Под испуганный вздох зевак Джем Мейсон рухнул на ринг: колени у него подогнулись, и он растянулся на досках. Маленький ирландец воскликнул:
– Боже правый!
Когда раздался звук упавшего на доски тела, толпа на секунду умолкла, а потом буквально взорвалась криками, воплями и ревом, словно скот привели на бойню. Я видела, как Джейни обнимается с гвоздарками, а мужчины машут шляпами. За спинами толпы я заметила большую уродливую голову Билла. Он кивнул мне и улыбнулся. Тут появились констебли, пытаясь протолкнуться к рингу.
В этой суматохе я поглядела на Джема, который еще не пришел в себя.

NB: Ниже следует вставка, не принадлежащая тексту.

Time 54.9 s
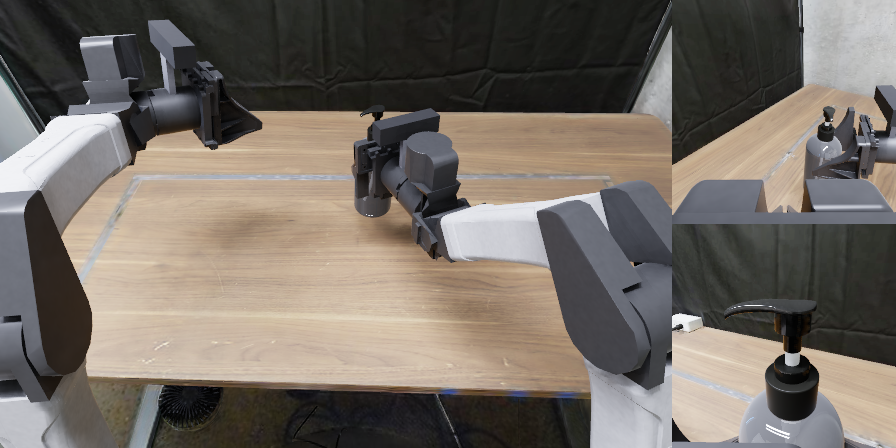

Глаза у него были закрыты, а на лице застыла все та же дурацкая улыбка. Он походил бы на довольного ребенка у груди матери, если бы не ссадина от удара на щеке.
Я нагнулась к нему и сказала:
– Ты должен мне десятку.
Вокруг ринга уже вовсю махали кулаками: констебли попытались разогнать собравшихся. Толпа колыхалась, то распадаясь, то сливаясь вновь, будто стая скворцов.
Коротышка ирландец похлопал Мейсона по здоровой щеке:
– Очнись, Джем!
И тот вдруг открыл глаза. Увидев меня, он снова улыбнулся и сказал:
– Громила хорошо тебя научил, Энни Перри.
– Я же цыганка, Джем, – ответила я. – Мы все способны драться… и забрать твои деньги.
– Теперь-то ты меня поцелуешь? – спросил он.
– Ладно, так и быть, – ухмыльнулась я. – Но сначала получу свою десятку.
Толпа скандировала мое имя, а констебли молотили дубинками направо и налево, чтобы прогнать людей с дороги. Джейни кричала мне, чтобы я шла к ней, но ирландец сказал:
– Пойдем-ка в шатер… Давай, девчушка.
Толпа снова радостно загудела, когда Джем встал и встряхнул кулаками. Мужчины кричали:
– Да тебя девка отделала! Стыдись, Задира! – Но он только смеялся в ответ.
В палатке Джем утерся, натянул рубашку и сказал:
– Лучше отдай ей все, что у нас есть, Пэдди.